Kaggle Comp: Plant Seedlings Classification

ecdrid · November 28, 2017, 6:21pm

Have a look at the messages from the top…
It will answer all…
Regarding the CSV…
After removing the space inbetween,
At the time of submission we need to undo that …using

data.classes…

Moody · November 28, 2017, 6:30pm

The steps are:

Download data from Kaggle under “data/seedlings/”
unzip train.zip under “data/seedlings/”
run the script and generate the labels.csv under “data/seedlings/” (then you can use this labels.csv to count and visualize the data)

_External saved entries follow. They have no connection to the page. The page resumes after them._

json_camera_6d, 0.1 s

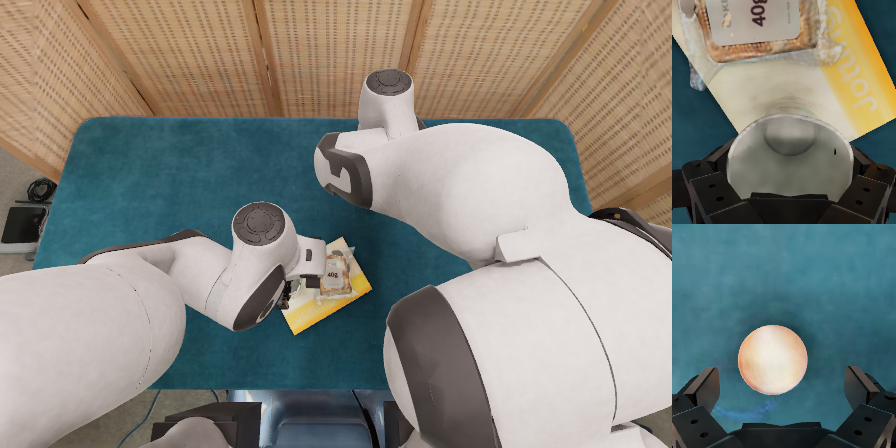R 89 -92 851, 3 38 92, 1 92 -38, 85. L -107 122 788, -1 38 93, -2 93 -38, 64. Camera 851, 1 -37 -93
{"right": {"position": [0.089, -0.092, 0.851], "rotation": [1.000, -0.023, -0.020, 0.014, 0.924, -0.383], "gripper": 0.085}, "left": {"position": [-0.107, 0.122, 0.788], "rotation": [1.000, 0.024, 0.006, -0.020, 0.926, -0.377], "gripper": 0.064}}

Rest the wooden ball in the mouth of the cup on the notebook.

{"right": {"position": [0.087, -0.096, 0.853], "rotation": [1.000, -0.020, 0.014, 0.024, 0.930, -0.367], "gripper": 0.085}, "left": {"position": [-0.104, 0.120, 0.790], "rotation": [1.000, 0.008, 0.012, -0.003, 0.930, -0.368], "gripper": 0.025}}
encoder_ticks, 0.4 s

Since we are going to use ImageClassifierData.from_csv, all the images need to sit under “train” folder and the sub-folders become redundant.
4. mv train/**/*.png to move files from species sub-folders to “train” folder

rm -r train/**/ to remove all species sub-folders

Hope this help. All credit to @shubham24 to provide the codes.

elfrank · November 28, 2017, 6:32pm

After five experiments (~3 hours), I submitted the best one.
Kudos to the fast.ai library.
I hope that put things in perspective for other people.

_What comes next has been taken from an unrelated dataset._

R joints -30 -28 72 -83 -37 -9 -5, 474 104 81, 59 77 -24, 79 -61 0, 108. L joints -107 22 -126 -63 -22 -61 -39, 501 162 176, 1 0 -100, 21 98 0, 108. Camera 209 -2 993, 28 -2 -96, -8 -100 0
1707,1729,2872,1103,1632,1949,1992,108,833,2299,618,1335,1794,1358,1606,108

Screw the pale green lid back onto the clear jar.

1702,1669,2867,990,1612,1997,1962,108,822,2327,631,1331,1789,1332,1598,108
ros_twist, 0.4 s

The thread to parse the data and to create the final CSV file was super useful.
Thanks to everyone that shared their insights.

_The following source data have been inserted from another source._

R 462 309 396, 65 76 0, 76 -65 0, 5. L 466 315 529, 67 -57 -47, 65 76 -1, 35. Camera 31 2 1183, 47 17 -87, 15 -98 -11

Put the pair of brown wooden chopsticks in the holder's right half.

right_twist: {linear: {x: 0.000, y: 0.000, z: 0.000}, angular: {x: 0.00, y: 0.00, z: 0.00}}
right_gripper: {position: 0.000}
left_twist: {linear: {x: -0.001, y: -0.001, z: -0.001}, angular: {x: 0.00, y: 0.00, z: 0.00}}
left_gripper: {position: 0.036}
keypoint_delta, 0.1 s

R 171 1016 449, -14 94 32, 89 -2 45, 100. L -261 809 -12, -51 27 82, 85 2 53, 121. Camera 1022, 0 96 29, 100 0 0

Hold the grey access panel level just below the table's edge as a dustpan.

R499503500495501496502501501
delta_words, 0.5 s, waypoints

kcturgutlu · November 29, 2017, 1:09am

Maybe a late reply and you probably don’t need it anymore but still

def f1(preds, targs):
     preds = np.argmax(preds, 1)
     targs = np.argmax(targs, 1)
     return sklearn.metrics.f1_score(targs, preds, average='micro') 
learn = ConvLearner.pretrained(f_model, data=data, ps=0.5,xtra_fc=[], metrics=[f1])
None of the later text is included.